Shooting a commercial takes "nine or 10 hours, minimum," and Mason kills time during breaks with wooden swordfights, himself against a member of the crew, or games of poker. He learned poker when he was 4, while making his first commercial.

"I didn't play for money then, because I was too young," he says. "Nowadays, you can't play poker without a few dollars on you."

Mason Reese doesn't sing or tapdance or do acrobatic contortions. If this were an era without television, he could have been just as extraordinary a child and have gone unnoticed by the world. It's one of the reasons to be grateful to television. Mason isn't just an unusually articulate and realistic kid, he is also someone with the capacity to share, with seemingly littler effort and no false cheer, an apparently genuine delight at being alive.

So it is hard to come across him on the air or trundling down a city street and not feel encouraged. Mason seems to have combined the best of kid sensibilities with the better of adult sensibilities. He is a living lesson in sophisticated Joie de vivre - an enfant without the terrible .

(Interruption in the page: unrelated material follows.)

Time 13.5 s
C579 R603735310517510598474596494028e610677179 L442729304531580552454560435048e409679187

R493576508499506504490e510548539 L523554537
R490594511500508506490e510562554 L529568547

"I really don't think I've been deprived of having a 'normal' childhood," says Mason, when asked if show biz has robbed him of his youth. "When people ask me that, I could ask them the same thing - 'Have you been deprived of having an abnormal childhood.?'"

The first flush of fame may have been the best. "I loved it, actually. I'd walk down the street and people would go, 'Hey borgasmord.' They didn't know my name then, but they do now. At first I hated to sign autographs, there were always all these people standing over me, but now I really seem to be able to handle it better.

"Some of the other kids in school used to be jealous. But I just said to them. 'Look, it's my hobby. My hobby is acting. And sometimes with actng comes fame, and with fame comes privileges.' I said, 'I also have a lot more responsibilities because I have to do my schoolwork along with acting.' And they realize that. They understand that. As they say, they can dig it.'" Mason laughs. "I don't say that very much, myself."